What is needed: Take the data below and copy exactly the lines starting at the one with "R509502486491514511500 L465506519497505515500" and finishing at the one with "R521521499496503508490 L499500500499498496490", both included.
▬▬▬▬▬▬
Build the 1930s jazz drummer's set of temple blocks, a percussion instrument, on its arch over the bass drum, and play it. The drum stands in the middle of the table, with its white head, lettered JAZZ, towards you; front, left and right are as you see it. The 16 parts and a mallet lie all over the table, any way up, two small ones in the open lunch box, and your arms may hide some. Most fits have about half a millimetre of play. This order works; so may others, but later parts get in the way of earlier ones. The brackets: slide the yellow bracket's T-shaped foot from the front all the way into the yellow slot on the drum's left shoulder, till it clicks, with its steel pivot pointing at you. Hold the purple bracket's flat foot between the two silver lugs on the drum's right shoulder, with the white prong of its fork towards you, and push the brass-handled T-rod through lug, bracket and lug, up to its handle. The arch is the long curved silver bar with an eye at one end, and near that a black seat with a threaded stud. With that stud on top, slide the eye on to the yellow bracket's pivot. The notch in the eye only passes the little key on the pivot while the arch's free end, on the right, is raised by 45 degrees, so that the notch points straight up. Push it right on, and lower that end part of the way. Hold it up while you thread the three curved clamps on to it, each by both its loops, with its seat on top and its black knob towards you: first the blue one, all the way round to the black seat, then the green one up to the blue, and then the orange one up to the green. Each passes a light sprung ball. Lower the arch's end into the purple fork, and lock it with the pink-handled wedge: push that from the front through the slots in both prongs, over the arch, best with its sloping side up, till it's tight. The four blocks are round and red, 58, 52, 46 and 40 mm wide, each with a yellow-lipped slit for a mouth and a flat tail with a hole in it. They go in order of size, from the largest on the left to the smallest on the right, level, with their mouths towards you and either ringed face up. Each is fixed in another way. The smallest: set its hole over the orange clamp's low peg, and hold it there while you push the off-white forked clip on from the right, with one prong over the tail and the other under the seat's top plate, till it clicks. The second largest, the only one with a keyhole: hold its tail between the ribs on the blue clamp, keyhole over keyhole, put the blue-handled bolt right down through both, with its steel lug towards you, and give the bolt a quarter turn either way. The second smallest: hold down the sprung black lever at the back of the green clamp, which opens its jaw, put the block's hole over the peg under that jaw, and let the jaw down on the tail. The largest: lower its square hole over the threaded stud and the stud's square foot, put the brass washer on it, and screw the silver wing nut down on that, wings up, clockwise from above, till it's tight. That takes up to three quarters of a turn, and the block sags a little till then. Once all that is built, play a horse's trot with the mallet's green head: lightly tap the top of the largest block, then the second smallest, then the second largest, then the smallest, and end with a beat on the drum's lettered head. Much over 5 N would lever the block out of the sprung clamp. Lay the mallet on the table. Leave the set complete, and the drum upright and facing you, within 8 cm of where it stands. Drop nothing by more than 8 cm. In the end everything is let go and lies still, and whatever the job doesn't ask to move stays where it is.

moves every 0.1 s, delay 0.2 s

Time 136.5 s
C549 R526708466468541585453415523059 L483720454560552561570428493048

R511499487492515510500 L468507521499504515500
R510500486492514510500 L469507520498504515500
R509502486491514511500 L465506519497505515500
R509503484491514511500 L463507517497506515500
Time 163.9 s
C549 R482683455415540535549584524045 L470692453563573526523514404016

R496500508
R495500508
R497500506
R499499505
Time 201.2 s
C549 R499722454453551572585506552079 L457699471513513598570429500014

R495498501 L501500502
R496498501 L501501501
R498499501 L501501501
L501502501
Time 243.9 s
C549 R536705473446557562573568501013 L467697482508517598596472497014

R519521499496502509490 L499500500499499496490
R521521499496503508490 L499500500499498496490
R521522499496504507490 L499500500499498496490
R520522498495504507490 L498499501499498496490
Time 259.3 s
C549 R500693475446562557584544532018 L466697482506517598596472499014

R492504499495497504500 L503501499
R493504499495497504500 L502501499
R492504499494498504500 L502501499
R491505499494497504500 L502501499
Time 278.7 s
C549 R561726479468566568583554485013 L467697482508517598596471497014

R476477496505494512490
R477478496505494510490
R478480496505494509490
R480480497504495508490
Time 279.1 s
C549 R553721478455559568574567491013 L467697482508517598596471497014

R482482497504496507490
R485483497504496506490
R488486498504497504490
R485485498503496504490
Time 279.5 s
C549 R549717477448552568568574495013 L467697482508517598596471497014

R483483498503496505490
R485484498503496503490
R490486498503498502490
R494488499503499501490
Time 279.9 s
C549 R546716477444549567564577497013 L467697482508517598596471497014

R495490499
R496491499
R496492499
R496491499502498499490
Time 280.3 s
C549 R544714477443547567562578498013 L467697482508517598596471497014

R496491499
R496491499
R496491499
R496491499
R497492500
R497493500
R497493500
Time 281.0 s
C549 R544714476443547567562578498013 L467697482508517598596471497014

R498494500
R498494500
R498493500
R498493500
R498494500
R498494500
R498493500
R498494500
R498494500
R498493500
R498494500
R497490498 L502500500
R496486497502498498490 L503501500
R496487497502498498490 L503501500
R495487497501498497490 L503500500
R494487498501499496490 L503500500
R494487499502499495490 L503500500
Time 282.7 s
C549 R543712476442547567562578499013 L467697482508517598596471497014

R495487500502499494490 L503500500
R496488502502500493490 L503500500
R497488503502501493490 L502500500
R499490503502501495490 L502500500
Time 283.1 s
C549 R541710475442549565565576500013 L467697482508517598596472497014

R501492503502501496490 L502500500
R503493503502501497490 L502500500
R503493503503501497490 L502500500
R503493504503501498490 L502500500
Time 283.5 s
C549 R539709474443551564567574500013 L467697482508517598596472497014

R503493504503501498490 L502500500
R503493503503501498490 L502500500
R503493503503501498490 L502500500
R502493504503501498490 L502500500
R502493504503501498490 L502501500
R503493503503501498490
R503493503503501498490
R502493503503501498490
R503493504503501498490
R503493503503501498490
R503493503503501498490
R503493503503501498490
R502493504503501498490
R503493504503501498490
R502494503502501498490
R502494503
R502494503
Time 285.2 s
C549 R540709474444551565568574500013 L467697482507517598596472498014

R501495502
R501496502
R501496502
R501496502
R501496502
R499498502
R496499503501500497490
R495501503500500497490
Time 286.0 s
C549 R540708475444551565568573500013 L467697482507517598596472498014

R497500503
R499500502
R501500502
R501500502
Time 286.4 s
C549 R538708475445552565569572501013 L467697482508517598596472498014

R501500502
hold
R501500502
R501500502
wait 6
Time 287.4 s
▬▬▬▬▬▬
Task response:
R509502486491514511500 L465506519497505515500
R509503484491514511500 L463507517497506515500
Time 163.9 s
C549 R482683455415540535549584524045 L470692453563573526523514404016

R496500508
R495500508
R497500506
R499499505
Time 201.2 s
C549 R499722454453551572585506552079 L457699471513513598570429500014

R495498501 L501500502
R496498501 L501501501
R498499501 L501501501
L501502501
Time 243.9 s
C549 R536705473446557562573568501013 L467697482508517598596472497014

R519521499496502509490 L499500500499499496490
R521521499496503508490 L499500500499498496490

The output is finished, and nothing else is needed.